Maybe first-time writer-director Larysa Kondracki’s lack of experience is to blame for the fact that the film itself wasn’t as gripping as it could and should have been (though the script was certainly well-researched), but I think she should still be applauded for the performance she got out of Ms. Weisz, or at the very least the performance she didn’t get in the way of this great actress delivering. Because this whole film is one big and incredible Rachel Weisz show, it’s a truly bracing performance, emotionally connected to her very core to the story she was telling, the quiet intensity she brings to the role of Kathryn as she witnesses all of these horrible events is tremendous to watch unfold.

Because horrible is the right word for all that she sees, and the film does a neat job at not shying away from that, showing Kathryn going to these clubs where underage girls were exhibited, threatened and eventually sold to people who would do as they pleased with them, and Ms. Kondracki really does deliver a few sequences that are definitely a bit hard to watch. And it’s good, it really is, the fact that I keep saying that I didn’t love this film as much I could have doesn’t come from the fact that it had elements I didn’t like, but from it missing some which I wanted it to have, it needed a quicker pace, it needed to have some sort of building tension that would really have made it be an excellent political thriller, instead of just a very good one.

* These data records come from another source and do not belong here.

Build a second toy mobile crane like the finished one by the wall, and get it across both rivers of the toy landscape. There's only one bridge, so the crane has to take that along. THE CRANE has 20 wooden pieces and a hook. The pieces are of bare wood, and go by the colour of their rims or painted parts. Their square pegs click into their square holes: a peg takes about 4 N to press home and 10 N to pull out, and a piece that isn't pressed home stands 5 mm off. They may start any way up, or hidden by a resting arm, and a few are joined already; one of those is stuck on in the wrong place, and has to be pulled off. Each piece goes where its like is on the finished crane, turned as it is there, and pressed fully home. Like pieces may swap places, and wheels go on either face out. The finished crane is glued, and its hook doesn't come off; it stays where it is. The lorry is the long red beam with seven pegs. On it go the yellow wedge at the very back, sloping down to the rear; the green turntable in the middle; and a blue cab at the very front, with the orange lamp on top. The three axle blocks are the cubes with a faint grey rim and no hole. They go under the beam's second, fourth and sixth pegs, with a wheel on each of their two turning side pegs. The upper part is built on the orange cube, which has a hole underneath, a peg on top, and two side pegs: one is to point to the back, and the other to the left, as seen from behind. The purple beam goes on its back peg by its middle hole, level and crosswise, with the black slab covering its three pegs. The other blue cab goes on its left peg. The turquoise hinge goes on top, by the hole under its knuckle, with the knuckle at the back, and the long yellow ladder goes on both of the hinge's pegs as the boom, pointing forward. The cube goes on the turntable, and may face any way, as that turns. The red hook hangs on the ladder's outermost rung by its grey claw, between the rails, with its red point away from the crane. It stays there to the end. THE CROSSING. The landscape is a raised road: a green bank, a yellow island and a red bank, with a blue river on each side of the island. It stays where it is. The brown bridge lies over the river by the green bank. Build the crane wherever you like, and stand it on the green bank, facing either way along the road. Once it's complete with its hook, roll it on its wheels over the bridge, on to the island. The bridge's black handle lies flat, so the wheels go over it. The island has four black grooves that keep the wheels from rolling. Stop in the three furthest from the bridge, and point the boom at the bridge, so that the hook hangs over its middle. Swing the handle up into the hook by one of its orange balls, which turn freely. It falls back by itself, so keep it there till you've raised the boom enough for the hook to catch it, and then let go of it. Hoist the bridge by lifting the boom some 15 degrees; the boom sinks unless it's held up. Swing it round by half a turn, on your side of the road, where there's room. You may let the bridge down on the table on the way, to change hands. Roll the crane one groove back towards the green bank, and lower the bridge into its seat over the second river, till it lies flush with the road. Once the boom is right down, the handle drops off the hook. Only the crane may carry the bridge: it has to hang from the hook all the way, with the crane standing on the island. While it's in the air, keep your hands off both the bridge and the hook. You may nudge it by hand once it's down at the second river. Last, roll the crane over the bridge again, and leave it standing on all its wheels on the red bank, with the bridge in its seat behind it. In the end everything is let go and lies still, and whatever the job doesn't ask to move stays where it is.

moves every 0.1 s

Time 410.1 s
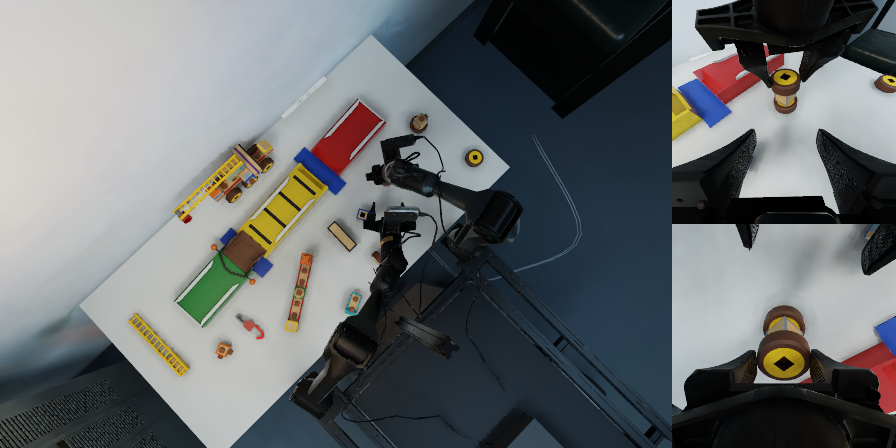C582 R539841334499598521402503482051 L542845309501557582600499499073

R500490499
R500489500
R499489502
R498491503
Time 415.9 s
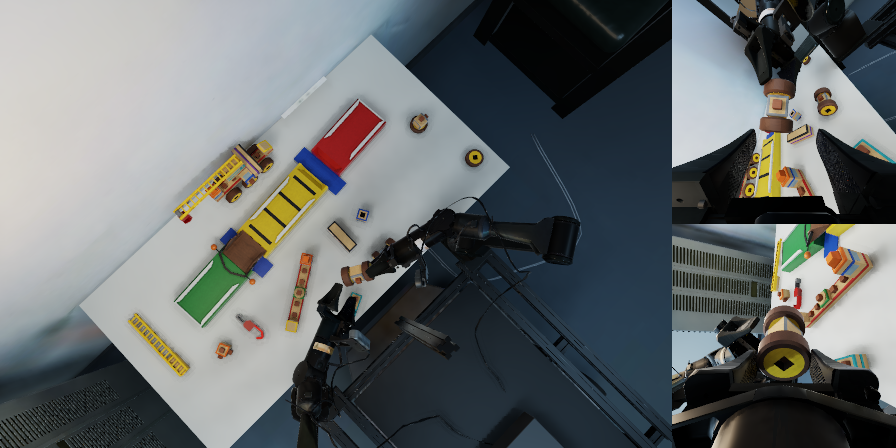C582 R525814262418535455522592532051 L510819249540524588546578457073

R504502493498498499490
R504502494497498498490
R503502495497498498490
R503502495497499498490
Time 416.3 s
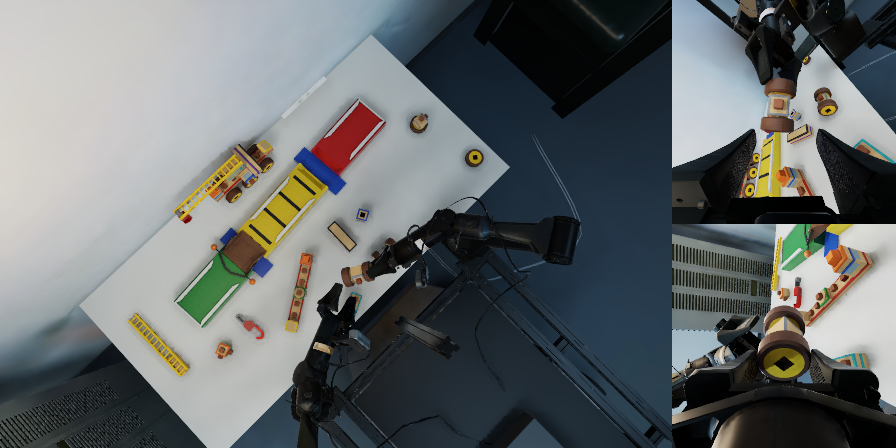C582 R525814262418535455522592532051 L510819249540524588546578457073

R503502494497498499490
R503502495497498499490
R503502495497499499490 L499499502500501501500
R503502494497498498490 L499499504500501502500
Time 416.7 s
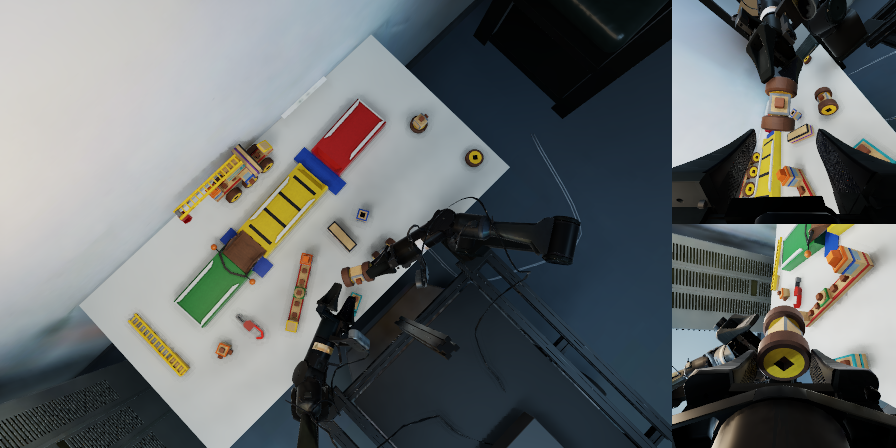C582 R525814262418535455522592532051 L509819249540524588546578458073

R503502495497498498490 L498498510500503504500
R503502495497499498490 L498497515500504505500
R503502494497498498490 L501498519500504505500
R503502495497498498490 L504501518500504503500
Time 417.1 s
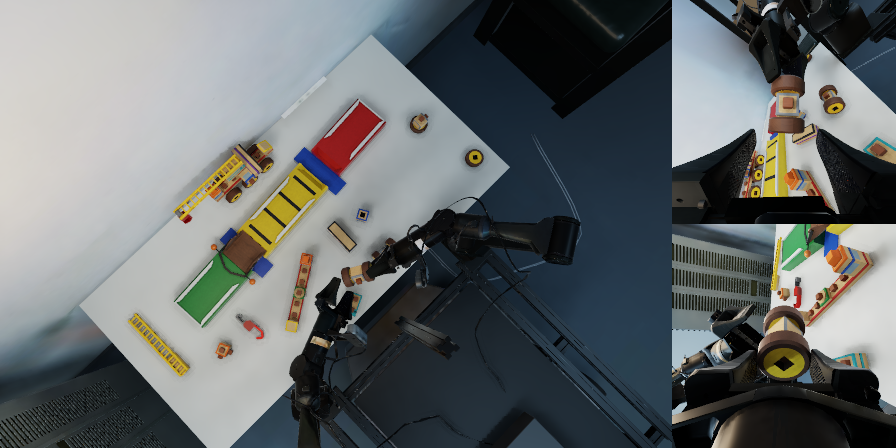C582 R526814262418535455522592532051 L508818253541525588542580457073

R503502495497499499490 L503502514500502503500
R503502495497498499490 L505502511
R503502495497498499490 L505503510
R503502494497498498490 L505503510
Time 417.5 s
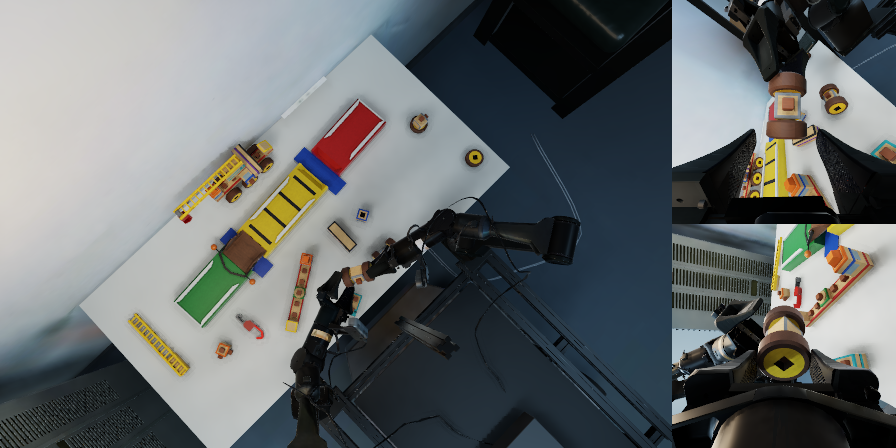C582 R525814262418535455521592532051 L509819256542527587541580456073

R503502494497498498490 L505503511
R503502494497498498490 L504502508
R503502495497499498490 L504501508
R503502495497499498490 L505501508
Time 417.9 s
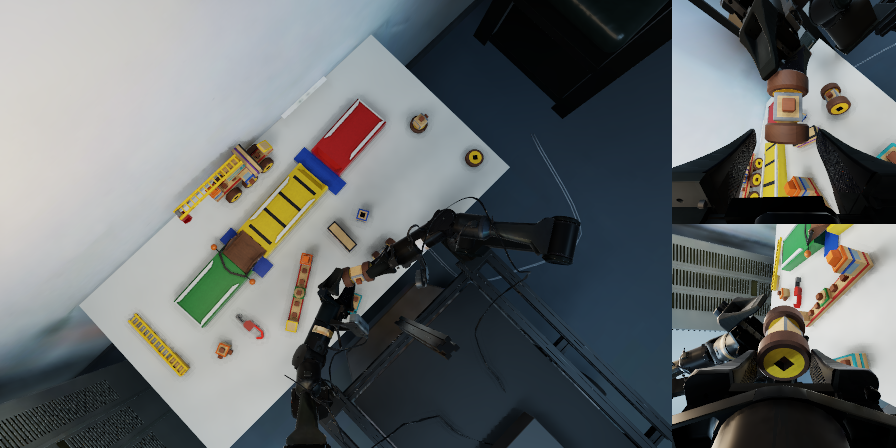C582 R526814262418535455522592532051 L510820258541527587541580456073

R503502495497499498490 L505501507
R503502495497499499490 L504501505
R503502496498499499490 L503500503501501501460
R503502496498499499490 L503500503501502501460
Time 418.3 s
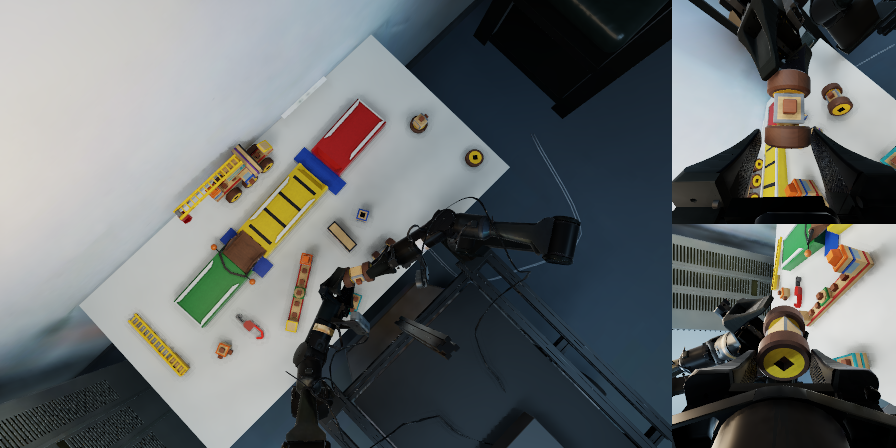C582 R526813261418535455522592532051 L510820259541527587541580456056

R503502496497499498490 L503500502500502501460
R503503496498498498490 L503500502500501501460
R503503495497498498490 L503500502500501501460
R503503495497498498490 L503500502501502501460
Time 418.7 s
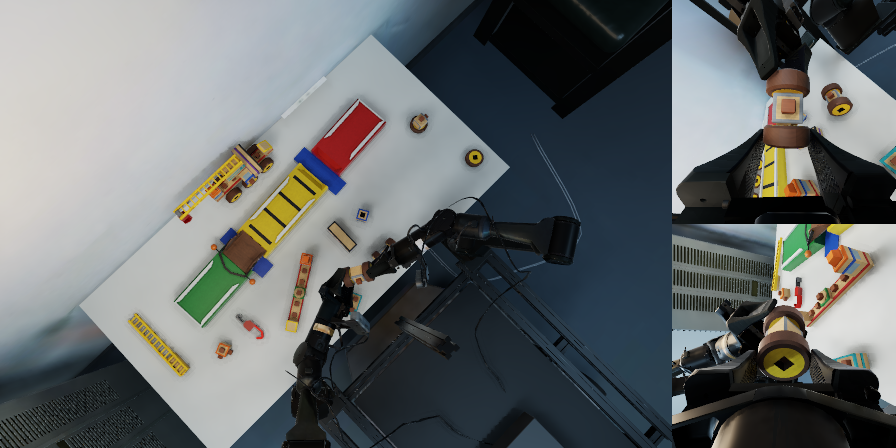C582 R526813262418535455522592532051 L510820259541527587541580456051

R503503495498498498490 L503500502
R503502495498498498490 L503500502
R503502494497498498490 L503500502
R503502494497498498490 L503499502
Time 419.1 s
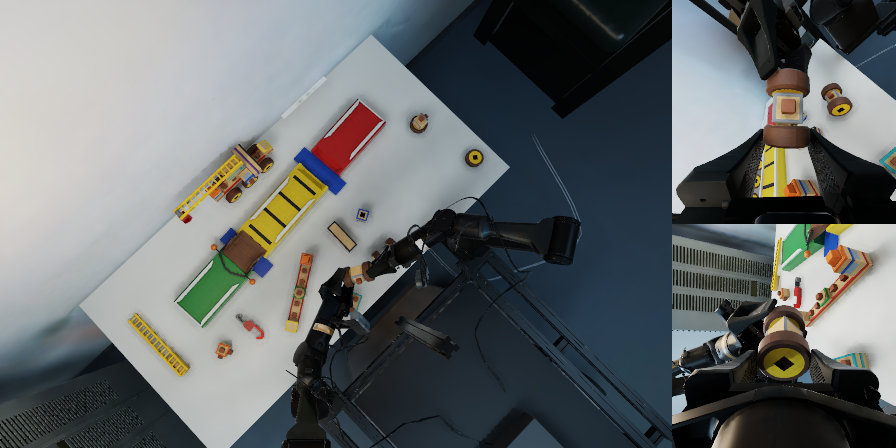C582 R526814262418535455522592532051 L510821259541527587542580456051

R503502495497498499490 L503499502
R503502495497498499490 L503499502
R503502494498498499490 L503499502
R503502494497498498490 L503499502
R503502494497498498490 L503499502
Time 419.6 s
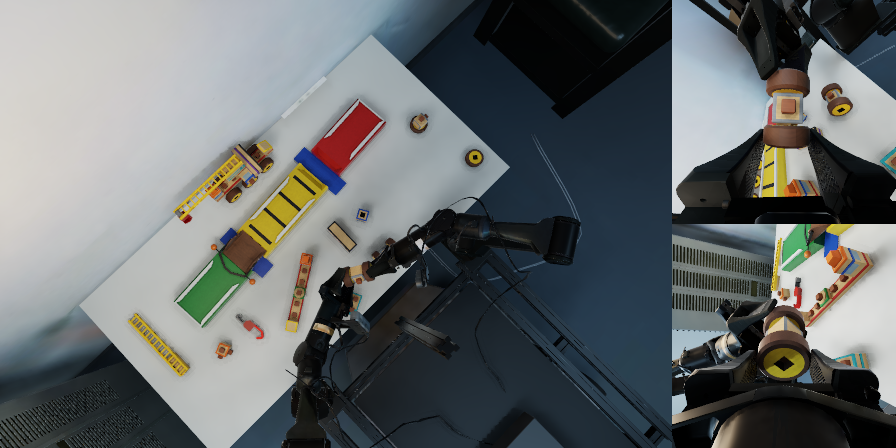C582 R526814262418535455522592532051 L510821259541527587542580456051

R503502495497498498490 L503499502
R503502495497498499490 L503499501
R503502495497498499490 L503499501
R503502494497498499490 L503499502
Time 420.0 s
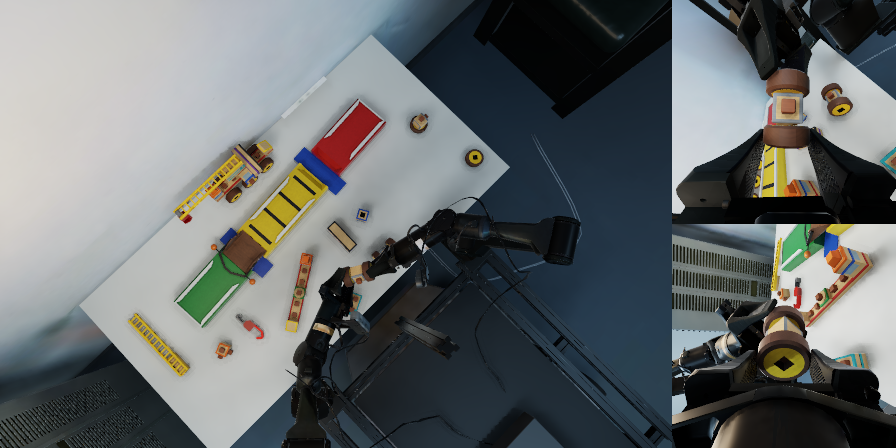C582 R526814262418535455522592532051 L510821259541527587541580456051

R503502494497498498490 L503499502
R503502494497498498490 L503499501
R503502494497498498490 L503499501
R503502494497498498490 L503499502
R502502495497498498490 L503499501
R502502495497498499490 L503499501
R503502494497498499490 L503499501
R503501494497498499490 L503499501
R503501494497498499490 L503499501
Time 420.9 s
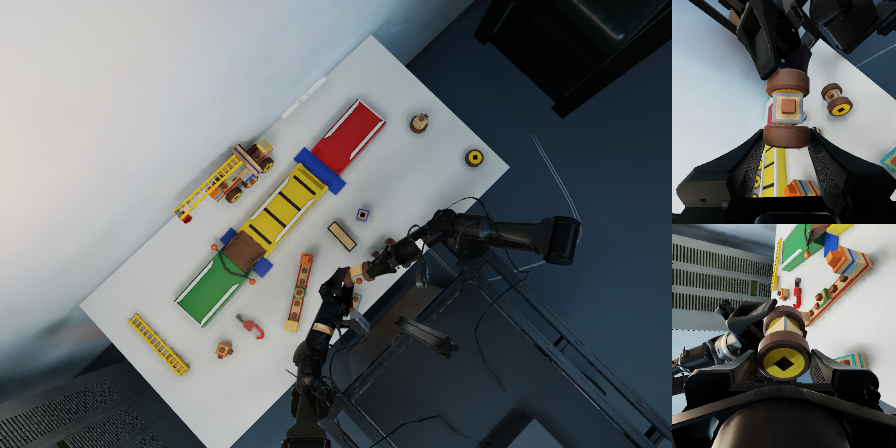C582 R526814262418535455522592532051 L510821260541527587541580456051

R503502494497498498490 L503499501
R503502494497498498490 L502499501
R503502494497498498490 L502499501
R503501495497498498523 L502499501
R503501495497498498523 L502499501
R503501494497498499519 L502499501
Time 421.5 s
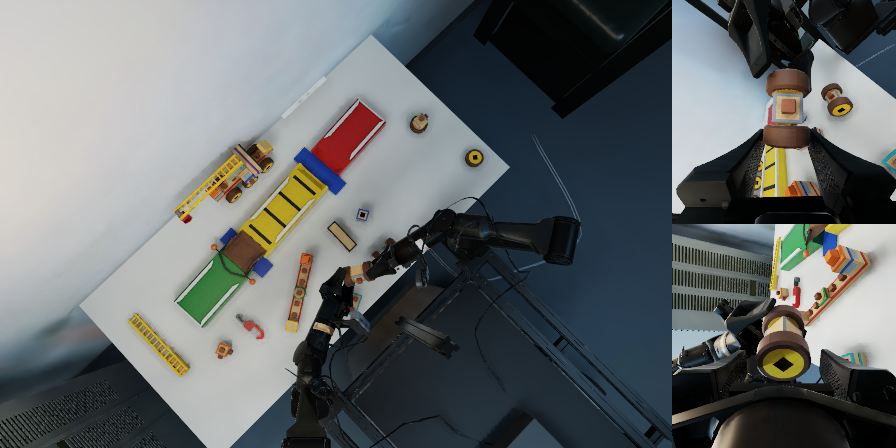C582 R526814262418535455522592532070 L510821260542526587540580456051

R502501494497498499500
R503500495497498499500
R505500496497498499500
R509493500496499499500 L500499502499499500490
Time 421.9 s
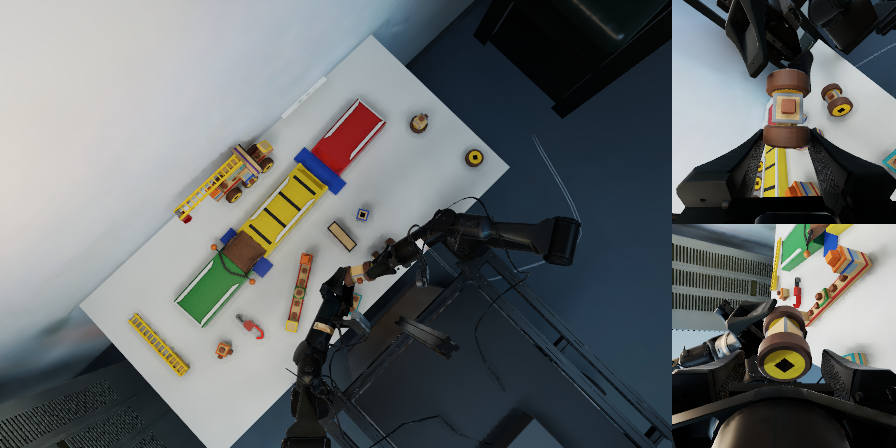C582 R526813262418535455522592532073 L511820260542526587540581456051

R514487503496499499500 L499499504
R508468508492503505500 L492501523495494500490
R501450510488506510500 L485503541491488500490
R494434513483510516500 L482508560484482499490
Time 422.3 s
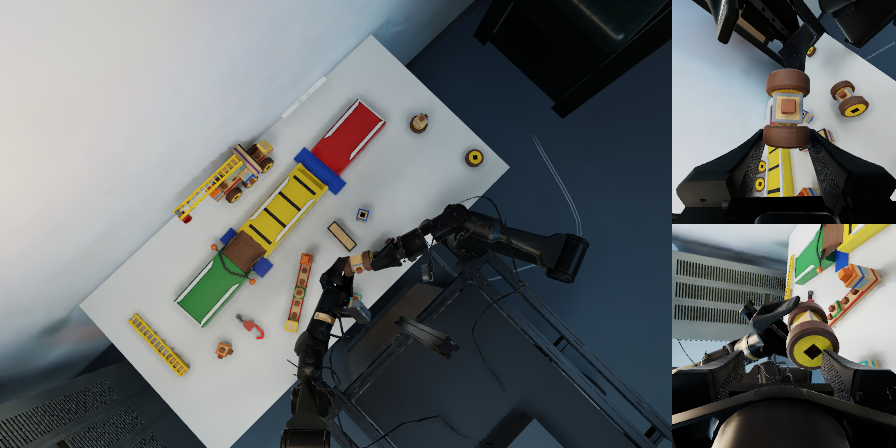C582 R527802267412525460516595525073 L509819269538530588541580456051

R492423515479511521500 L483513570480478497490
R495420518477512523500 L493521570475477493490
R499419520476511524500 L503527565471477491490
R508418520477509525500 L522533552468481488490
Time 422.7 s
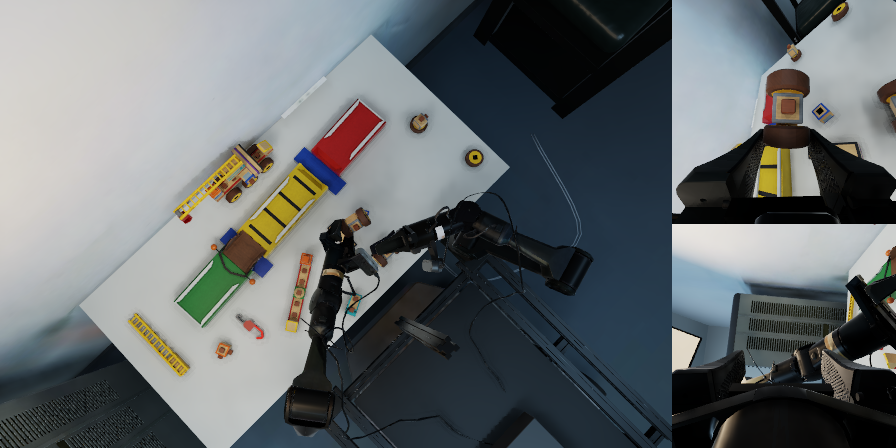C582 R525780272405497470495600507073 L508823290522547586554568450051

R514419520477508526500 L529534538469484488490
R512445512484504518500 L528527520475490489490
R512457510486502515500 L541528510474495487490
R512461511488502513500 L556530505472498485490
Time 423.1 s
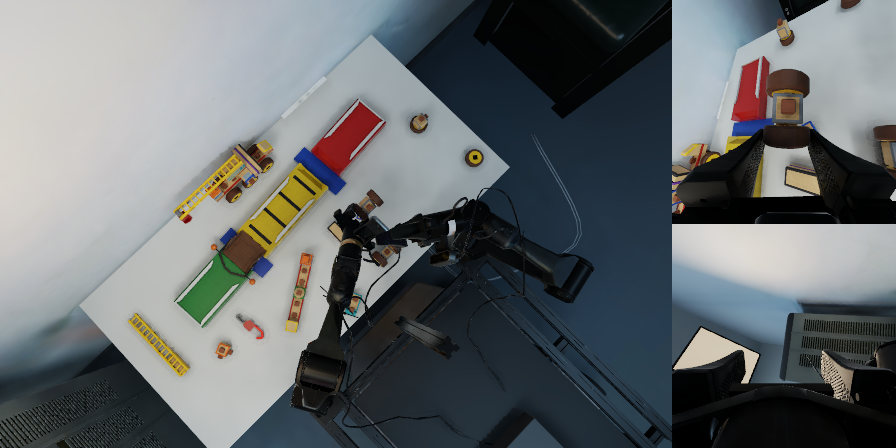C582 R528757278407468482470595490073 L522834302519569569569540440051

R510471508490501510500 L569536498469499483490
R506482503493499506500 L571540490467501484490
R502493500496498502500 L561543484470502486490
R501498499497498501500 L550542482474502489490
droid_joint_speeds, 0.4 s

I do recommend The Whistleblower quite a lot though, it may be missing a thing or two which I desperately wanted it to have, but the fact that I wanted so badly for it to be better while I watched came from the fact that there was so much already there that was playing so great. Especially the performances, the supporting cast includes the legendary Vanessa Redgrave, David Strathairn, Monica Bellucci and Benedict Cumberbatch, all seriously great actors. And then there’s Ms. Weisz, who made a great decision to play Kathryn not so much as a heroine, but just as a cop who still does her job by the book, and that approach did all the difference, as she churned one of the better performances in her already-outstanding resumé, she alone is more than worth the price of admission for this one.